Hello,
I am merging BAM files corresponding to several replicate experiments into one large BAM file. The resulting file is really large (400 Gb). I was using the "cat" command, and at some point connection to the server broke, so it could be that the end of the BAM file is a bit damaged (e.g. not all parts of the individual BAM files which I was merging are included in the final BAM file). Is it a problem? That is, for the biological analysis it should not be a problem if a small portion of reads is missing. But will it affect the structure of the binary structure of the BAM bile in such a way that it is unusable?
Thanks!
Devon, when you suggest avoiding merging, which type of analysis do you have in mind? I need to calculate a heatmap, which would be representative of all the replicates (that is, an average of all replicates). Are there some tools that take as input multiple BAM files of replicates to construct a single heatmap?
What data do you want to put on the heatmap? If you plan to compute a coverage, you can compute coverage files per BAM and then add them together. Using deepTools you can compute coverages, add them together using bigwigCompare and finally create a heatmap.
I am trying to use your tool, and it looks very impressive, but also very sophisticated. I am historically more used to do this kind of analysis in HOMER. Do you know whether HOMER allows creating a single tag dir from multiple BAM files?
I am still unsure what you want to do. I tried to guessed it is coverage but can you elaborate?

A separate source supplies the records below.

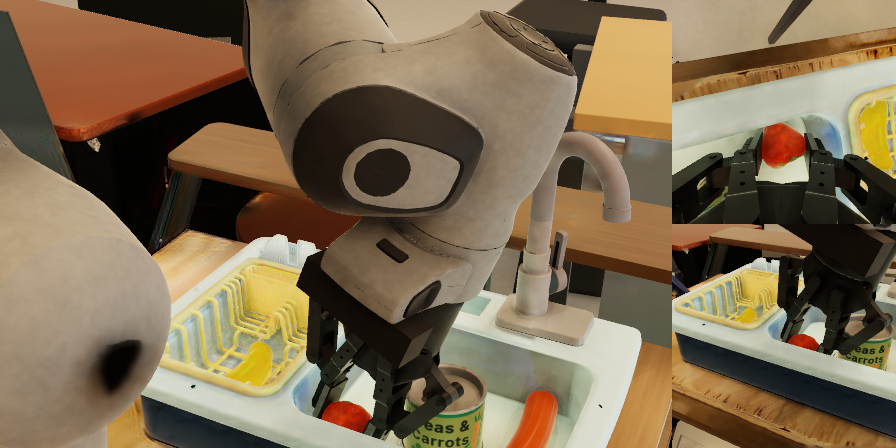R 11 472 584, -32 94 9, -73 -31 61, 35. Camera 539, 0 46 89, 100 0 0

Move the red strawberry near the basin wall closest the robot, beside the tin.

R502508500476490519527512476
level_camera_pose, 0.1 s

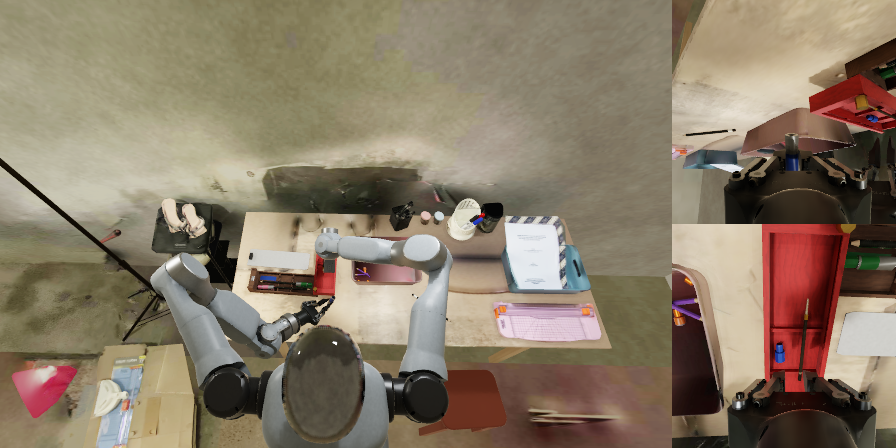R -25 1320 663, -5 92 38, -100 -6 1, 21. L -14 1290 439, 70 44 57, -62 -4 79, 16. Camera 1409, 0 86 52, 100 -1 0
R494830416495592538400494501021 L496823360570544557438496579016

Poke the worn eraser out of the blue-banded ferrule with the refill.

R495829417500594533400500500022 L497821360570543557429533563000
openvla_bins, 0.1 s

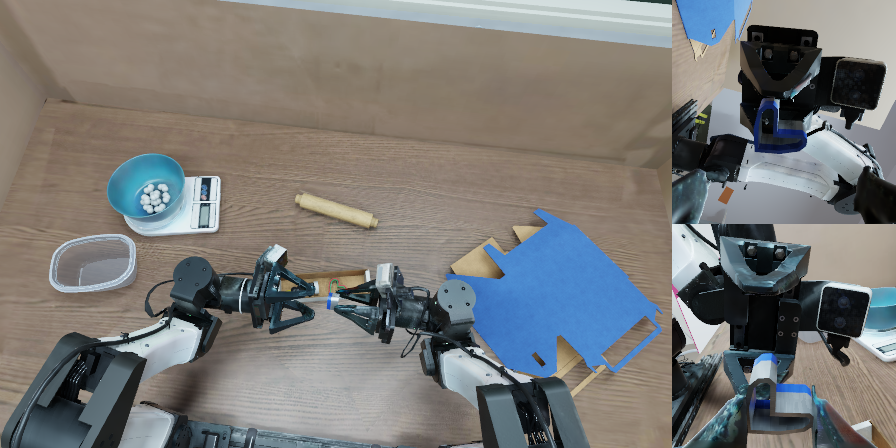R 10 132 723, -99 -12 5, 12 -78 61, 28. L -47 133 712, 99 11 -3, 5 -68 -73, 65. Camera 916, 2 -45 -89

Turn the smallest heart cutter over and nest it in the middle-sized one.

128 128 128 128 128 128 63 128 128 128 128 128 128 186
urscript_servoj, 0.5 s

I want to calculate enriched heatmaps, like these https://deeptools.readthedocs.org/en/latest/content/tools/plotHeatmap.html
The only problem is that the input files are as large as several hundreds of Gb (for a single heatmap)
Please define "calculate enriched heatmaps"?

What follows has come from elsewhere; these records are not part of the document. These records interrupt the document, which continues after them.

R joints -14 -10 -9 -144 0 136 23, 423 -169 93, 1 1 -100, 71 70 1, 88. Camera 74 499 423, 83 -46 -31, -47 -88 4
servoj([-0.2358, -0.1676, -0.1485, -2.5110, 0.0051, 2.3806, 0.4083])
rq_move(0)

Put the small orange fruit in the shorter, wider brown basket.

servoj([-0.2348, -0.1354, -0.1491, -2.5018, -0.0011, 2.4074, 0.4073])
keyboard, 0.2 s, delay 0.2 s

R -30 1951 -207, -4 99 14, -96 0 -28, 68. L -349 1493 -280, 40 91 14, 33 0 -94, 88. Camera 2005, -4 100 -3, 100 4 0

The method you reference seems to suggest that you supply the plotHeatmap function with the output of computeMatrix. The function computeMatrix does not seem to take a BAM file. Instead it needs you to supply the regions you wish to score as a bed file, and the scores for those regions as a Wig file.

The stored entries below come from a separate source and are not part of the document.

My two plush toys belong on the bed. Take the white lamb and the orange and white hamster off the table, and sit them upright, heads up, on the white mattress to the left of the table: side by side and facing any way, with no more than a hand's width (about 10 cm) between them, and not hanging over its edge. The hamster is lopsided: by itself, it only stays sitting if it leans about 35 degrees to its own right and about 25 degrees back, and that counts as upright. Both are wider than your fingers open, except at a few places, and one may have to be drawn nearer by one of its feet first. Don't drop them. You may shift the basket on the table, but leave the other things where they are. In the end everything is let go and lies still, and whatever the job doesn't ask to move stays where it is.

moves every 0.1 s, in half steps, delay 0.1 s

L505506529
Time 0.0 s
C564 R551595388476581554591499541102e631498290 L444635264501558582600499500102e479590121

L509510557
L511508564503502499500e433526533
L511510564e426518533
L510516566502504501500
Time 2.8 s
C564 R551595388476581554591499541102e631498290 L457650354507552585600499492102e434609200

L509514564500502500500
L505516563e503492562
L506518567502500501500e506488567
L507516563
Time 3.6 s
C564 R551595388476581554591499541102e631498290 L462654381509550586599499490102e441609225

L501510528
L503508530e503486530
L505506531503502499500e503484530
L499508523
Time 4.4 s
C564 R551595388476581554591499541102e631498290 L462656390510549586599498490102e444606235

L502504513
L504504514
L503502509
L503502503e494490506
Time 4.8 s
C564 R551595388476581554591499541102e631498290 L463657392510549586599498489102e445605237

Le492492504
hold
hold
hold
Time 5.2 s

I am talking about the whole downstream analysis starting from the BAM files and ending with the heatmap like in the figure. Currently I am trying HOMER, but it has the following problem: it worked well for one cell type using about 200 Gb reads as input, but it failed to work for another cell type which has two times more reads.
Is there any reason why you can't process each sample individually, then average scores of replicates?
Two reasons: (1) processing each of the 20 samples individually is more work, and (2) I have no computational tool to average 20 heat maps into one single heatmap
I guess I'm a little confused, your post is about merging BAM files, but above you said that you had already run this with HOMER. Can you explain what is meant by "failed to work", did the program crash or did something else happen?
Are you sure you're not running into memory issues with such a large amount of data? Merging the BAM won't solve that.
I figured it out how to create a merged tag dir in HOMER by merging several precalculated HOMER dirs, avoiding directly merging BAM files. The problem though, is that HOMER works fine only up to a certain dir size. Perhaps it is a memory issue, since intermediate files might be >1Tb. For now, I have just decided to discard several replicates to downsize the problem.
deepTools won't have issues with a BAM file that large. Having said that, I would normally keep my replicates in separate files, since otherwise you can't assess variability. If you want to then do some comparison between groups, you can always get the data (as a numpy matrix or sometimes even a text file) and write a script to do whatever you want with it.
PS. I have started "samtools merge", and it is VERY slow. I guess it will take the whole day just to merge the files.
FYI, you can multithread the writing with the -@ option.
good advise about -@, thank you!
Almost anything, in fact the only time you actually need to merge biological replicates is for variant calling or ChIPseq when your sequencing depth is much too low. Oh and maybe with assembly. So unless your coverage is low you likely don't need to merge replicates.